The invention of HANS (Head and Neck Support) device reduced the risk of neck and spinal injuries which are crucial for drivers as they endure huge G-forces while driving through corners. Another technique developed in combination with FIA Institute and Dekra was Techpro barriers. Flexible polyethylene blocks are strapped together and filled with injected foam of flexible density and a metallic sheet is placed at the centre to reinforce the barrier. This will absorb the forces upon impact and reduces the G-forces acting without the structure having to collapse.
The carbon fibre walls around the cockpit have been thickened while Kevlar fibre was lined inside to prevent penetration inside the driver cell and protective padding on the inside of the cockpit was strengthened over the years.

Cockpit walls must rise to the rear at a slope of at least 16 deg at driver’s head level. Increase in impact speed on mandatory crash tests including a test for cars to withstand a lateral force of 2,400kg had been introduced.
If a driver ignored blue flag for the third time, a ten second stop and go penalty would be imposed. The impact speed for the rear crash test had also been increased. In this era, more rules governing the overtaking and penalties for various on-track incidents had been made stricter.

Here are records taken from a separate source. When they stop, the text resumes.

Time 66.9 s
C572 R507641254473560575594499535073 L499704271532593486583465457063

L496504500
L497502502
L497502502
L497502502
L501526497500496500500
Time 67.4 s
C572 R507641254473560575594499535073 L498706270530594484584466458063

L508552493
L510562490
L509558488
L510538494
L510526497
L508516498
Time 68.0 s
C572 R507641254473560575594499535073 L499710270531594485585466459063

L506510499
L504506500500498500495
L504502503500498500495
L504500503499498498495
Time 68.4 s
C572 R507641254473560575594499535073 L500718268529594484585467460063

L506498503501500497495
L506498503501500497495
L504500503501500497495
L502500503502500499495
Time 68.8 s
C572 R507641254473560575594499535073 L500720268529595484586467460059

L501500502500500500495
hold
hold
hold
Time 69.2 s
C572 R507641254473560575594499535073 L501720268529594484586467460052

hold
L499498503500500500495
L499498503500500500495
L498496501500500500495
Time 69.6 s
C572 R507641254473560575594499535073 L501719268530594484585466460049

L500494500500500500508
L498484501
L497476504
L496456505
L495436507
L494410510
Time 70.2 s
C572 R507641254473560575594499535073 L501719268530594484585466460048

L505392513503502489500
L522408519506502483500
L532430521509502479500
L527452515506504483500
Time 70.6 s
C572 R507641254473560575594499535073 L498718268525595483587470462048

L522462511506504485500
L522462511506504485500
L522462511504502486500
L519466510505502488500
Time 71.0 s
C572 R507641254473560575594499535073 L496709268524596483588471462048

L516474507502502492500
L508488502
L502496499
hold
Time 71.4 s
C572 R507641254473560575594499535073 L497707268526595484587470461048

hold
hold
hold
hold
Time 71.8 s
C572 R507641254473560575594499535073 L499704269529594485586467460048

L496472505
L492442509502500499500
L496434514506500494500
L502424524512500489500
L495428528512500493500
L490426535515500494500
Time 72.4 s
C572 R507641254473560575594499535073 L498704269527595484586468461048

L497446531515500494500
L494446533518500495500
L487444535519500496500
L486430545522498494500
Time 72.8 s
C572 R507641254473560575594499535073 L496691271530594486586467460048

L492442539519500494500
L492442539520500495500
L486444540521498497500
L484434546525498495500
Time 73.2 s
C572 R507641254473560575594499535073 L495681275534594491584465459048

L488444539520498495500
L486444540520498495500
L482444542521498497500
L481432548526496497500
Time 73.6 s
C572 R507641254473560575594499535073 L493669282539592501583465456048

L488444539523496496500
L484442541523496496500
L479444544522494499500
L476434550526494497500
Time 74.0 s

In 2003, HANS device became mandatory and several circuits had undergone modification to improve safety standards with revised corners, pitlane entries and run-off areas. Permanent pitlane and garages were built in Monte Carlo. Modern tracks like Bahrain and Shanghai set new safety standards.

The invention of HANS (Head and Neck Support) device

The invention of HANS (Head and Neck Support) device

Wheel tethers should withstand a minimum of 6,000kg. To avoid sharp splinters on the track after accidents, body parts and other additional aerodynamics parts were given Kevlar coating. Minimum dimensions for the roll-over bars and other parts were mandated to avoid teams from producing slimmer parts.

If the safety car is deployed, the pit lane is closed and only opened again when the entire field has formed up in position behind the safety car. Cars are fitted with LEDs that transmit the flag signals from marshals to drivers in the cockpit. After a year’s break for reconstruction work to improve track safety, Spa returns to the calendar. The speed limit in the pit lane is reduced from 100 to 80 km/h. During a safety car phase, any lapped cars positioned between the cars running on the lead lap may overtake them and the safety car.

The process of appointing race stewards was changed and the stewards were provided with an improved video analysis system while experienced F1 drivers were recruited to give them better assistance.

FIA and Overtaking Working Group focused on facilitating overtaking as well as reducing the ever-growing speeds. Therefore measures were taken to reduce significant downforce. The addition of a Zylon strip across the top of the polycarbonate visor was intended to reinforce the impact performance of racing helmets further. Drag Reduction System cut down the straight line drag produced by the following car with opening of a flap on the rear wing. Managing the tyres on the optimum temperature window became more crucial than ever to decide the outcome of the race. Even though both of the systems were criticized for generating artificial racing, it appears they are here for a long stay in Formula One.